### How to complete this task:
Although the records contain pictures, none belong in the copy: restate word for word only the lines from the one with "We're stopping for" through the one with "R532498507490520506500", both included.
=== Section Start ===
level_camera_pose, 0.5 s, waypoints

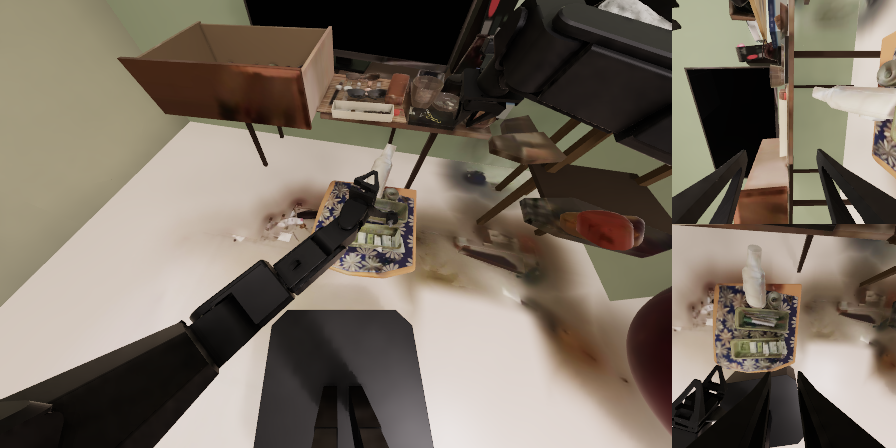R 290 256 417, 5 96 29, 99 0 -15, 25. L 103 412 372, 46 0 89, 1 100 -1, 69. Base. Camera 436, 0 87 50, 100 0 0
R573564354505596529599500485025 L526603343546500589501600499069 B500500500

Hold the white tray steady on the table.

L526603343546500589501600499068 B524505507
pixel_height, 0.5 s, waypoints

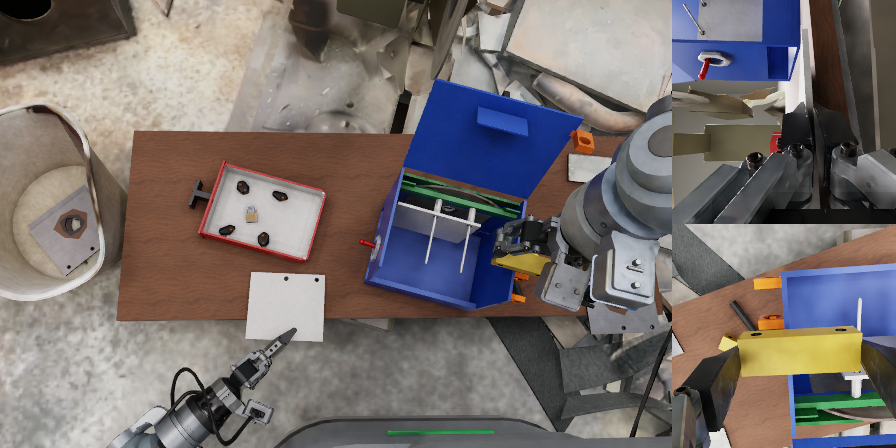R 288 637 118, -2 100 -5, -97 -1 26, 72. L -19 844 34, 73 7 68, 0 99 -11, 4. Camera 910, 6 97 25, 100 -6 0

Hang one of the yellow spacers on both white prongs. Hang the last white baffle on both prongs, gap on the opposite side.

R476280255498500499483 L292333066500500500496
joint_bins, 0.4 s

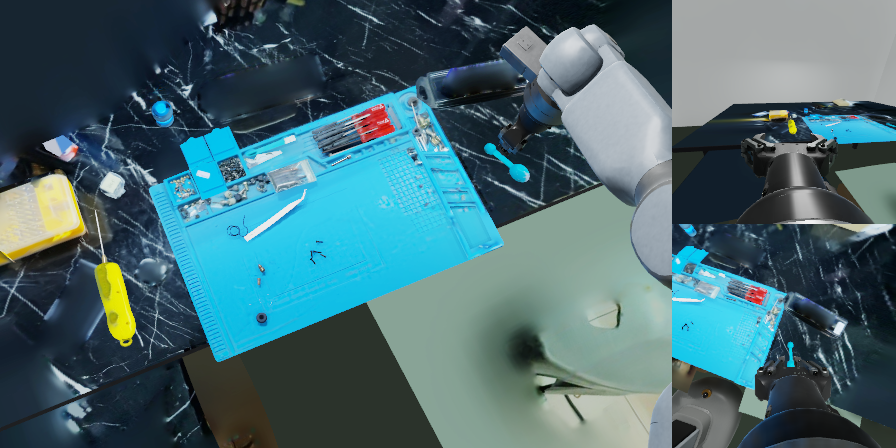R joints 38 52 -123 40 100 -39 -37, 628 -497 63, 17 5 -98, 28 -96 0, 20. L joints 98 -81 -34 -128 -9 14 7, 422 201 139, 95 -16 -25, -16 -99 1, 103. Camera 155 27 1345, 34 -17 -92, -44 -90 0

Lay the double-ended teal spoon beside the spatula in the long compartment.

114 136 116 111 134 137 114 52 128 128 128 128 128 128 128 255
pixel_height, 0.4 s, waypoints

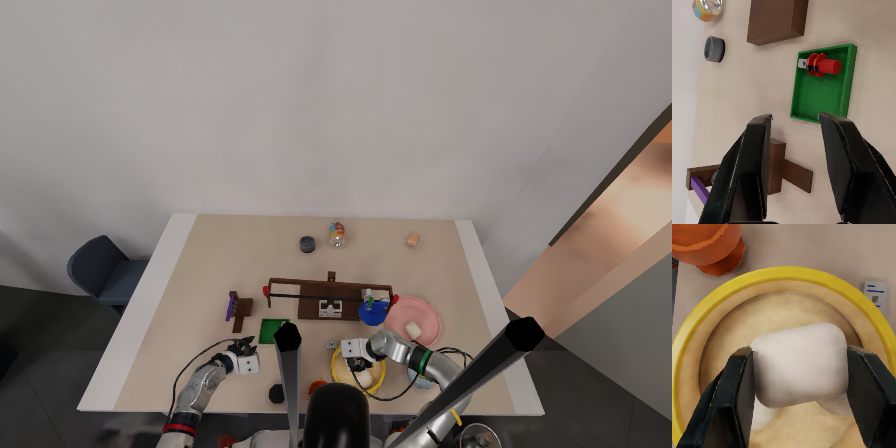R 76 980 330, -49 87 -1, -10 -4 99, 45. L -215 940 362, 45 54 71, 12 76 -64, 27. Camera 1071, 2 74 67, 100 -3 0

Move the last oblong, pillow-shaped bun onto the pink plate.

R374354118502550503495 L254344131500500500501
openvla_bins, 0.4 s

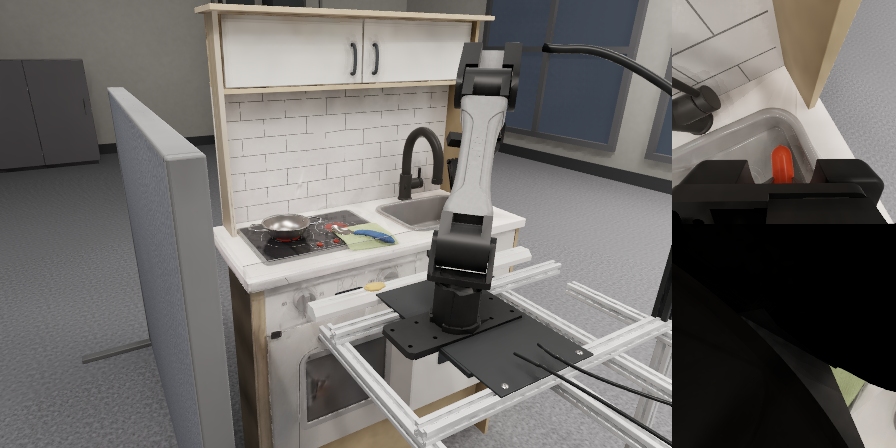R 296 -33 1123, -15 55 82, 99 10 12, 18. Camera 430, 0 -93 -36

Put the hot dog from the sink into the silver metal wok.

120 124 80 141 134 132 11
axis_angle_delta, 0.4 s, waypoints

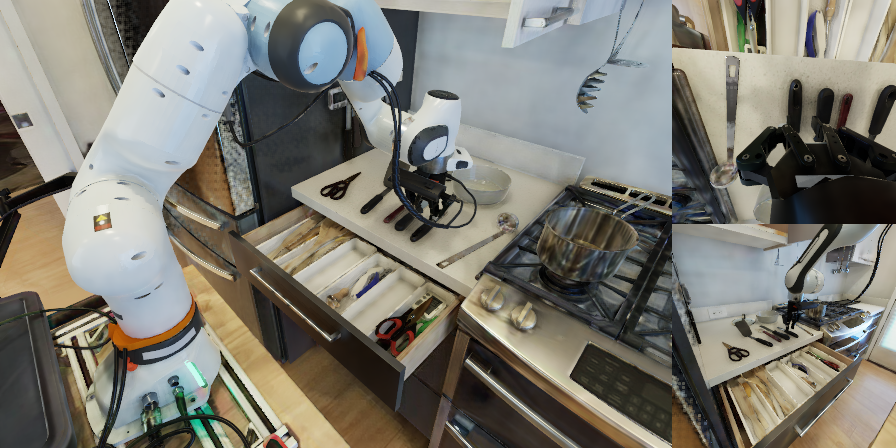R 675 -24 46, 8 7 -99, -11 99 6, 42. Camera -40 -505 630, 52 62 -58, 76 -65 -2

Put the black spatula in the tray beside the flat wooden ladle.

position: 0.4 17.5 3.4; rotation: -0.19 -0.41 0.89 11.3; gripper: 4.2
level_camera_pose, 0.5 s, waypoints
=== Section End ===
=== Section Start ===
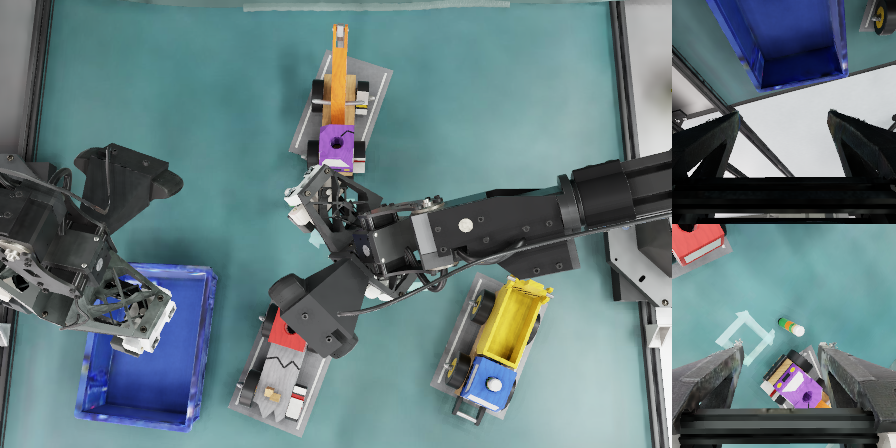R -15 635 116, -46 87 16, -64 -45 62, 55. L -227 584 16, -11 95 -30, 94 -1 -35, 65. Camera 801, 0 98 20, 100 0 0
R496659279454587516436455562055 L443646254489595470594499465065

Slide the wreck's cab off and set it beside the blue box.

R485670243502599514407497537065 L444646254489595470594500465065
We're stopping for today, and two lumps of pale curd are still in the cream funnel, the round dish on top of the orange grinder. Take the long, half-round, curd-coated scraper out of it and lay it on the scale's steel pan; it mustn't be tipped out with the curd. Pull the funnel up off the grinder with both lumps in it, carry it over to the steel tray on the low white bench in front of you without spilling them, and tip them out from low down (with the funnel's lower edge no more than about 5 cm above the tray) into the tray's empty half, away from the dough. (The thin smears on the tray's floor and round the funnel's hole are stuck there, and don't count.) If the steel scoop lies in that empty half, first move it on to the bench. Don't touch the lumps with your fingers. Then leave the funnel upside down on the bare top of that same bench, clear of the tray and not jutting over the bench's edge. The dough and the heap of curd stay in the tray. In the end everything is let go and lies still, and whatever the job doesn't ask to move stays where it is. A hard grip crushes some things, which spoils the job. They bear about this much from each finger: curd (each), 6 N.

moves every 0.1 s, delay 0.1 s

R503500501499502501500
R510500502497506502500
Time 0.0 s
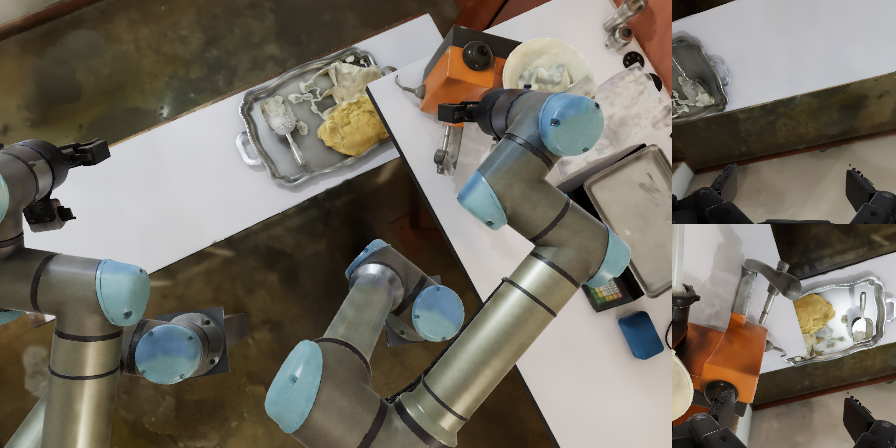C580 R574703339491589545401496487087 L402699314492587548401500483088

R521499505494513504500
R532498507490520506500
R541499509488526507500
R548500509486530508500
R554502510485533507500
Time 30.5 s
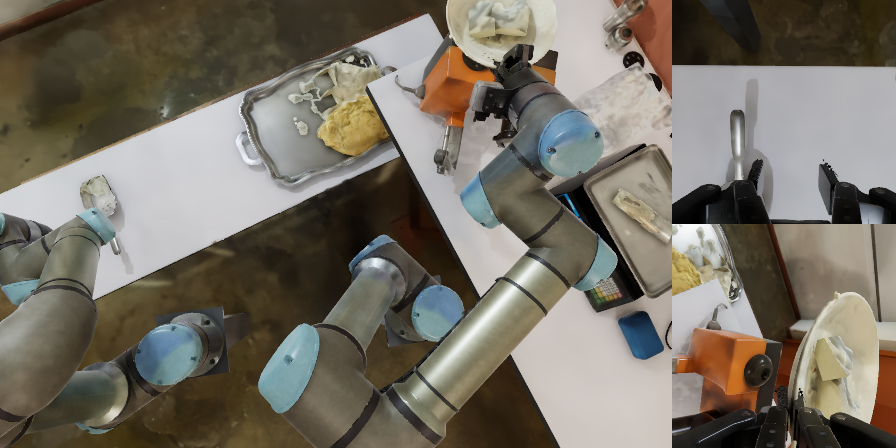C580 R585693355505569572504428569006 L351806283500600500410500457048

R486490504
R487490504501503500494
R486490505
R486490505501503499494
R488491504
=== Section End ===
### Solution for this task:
We're stopping for today, and two lumps of pale curd are still in the cream funnel, the round dish on top of the orange grinder. Take the long, half-round, curd-coated scraper out of it and lay it on the scale's steel pan; it mustn't be tipped out with the curd. Pull the funnel up off the grinder with both lumps in it, carry it over to the steel tray on the low white bench in front of you without spilling them, and tip them out from low down (with the funnel's lower edge no more than about 5 cm above the tray) into the tray's empty half, away from the dough. (The thin smears on the tray's floor and round the funnel's hole are stuck there, and don't count.) If the steel scoop lies in that empty half, first move it on to the bench. Don't touch the lumps with your fingers. Then leave the funnel upside down on the bare top of that same bench, clear of the tray and not jutting over the bench's edge. The dough and the heap of curd stay in the tray. In the end everything is let go and lies still, and whatever the job doesn't ask to move stays where it is. A hard grip crushes some things, which spoils the job. They bear about this much from each finger: curd (each), 6 N.

moves every 0.1 s, delay 0.1 s

R503500501499502501500
R510500502497506502500
Time 0.0 s
C580 R574703339491589545401496487087 L402699314492587548401500483088

R521499505494513504500
R532498507490520506500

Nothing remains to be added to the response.